El día en que Bob Marley fue enterrado, su ataúd fue una muestra evidente de sincretismo: su esposa Rita cuenta que la mano izquierda de Nesta portaba una guitarra Les Paul dorada; que la derecha posaba sobre una Biblia abierta en el salmo 23 (“El señor es mi pastor, nada me falta”), que echaron algunos brotes de marihuana alrededor y que brillaba un anillo que le regaló el hijo de Haile Selassie, el último emperador de Etopía. Ahí, al lado de su pie derecho, había un balón.
La leyenda sobre la muerte de Bob Marley dice que un día, jugando fútbol, descalzo, como lo hacía en las calles de Trenchtown, un barrio bajo de Kingston donde falta higiene y abundan las muertes, empezó un camino de varios años que lo condujo de vuelta a Jah.
Norval Sinclair Marley, el padre de Bob, era un marino inglés. Solo con una sangre así se explica que le gustara tanto el fútbol y que haya seguido jugando pese a que sufrió una herida terrible en el pie derecho durante una gira por Europa en 1978. Pero la herida se convirtió en un melanoma y contaminó su organismo.
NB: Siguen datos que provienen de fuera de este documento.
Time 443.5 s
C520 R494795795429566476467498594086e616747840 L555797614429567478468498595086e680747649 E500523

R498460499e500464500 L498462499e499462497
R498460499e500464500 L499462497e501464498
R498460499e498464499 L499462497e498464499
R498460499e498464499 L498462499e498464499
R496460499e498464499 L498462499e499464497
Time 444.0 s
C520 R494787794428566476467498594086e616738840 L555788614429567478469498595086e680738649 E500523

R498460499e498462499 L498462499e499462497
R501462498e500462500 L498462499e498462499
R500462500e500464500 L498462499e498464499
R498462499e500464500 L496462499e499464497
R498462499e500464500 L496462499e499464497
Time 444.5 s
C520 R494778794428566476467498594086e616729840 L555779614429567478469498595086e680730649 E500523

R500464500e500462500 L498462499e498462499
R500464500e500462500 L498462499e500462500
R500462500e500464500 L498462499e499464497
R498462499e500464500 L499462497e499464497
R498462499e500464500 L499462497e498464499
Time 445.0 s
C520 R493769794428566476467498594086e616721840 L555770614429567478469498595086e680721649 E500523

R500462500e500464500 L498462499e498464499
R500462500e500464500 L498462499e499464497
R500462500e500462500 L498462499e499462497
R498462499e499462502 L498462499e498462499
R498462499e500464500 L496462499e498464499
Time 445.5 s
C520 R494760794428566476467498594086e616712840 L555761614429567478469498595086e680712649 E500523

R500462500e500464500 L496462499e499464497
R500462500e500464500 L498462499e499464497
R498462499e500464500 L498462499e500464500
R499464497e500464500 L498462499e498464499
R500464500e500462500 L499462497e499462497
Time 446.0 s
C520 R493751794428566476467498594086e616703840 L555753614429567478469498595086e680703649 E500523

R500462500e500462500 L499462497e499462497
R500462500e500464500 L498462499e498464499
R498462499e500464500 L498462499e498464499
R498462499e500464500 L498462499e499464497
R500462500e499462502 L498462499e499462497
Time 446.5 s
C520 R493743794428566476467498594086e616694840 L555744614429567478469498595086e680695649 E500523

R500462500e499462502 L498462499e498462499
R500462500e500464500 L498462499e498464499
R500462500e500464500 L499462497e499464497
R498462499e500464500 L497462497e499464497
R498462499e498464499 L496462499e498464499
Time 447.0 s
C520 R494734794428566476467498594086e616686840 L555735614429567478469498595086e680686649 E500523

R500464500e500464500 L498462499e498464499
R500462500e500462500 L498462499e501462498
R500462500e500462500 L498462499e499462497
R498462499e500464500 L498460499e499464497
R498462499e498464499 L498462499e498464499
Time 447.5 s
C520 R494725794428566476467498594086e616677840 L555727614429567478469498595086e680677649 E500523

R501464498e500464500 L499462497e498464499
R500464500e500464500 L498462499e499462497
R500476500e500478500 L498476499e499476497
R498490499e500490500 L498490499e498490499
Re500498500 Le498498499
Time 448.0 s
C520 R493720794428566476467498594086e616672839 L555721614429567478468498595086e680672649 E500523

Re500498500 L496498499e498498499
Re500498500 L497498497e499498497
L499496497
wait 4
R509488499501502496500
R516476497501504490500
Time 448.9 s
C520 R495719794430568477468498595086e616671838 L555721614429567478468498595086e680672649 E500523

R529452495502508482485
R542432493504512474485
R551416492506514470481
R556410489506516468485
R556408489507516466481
El parte médico dice que murió en 1981 a causa de una complicación derivada de un cáncer con metástasis al cerebro. Ese órgano que no se había cansado de crear.
En su funeral se descubrió que Bob Marley no tenía one love. A su muerte, su herencia se repartió entre 14 hijos, la mayoría de Rita. Robert Nesta Marley sí era, en cambio, el rey del reggae. ‘O Rei’, como Pelé, el del Santos, el jugador al que más admiraba del equipo que más le gustaba. Larga vida a Bob.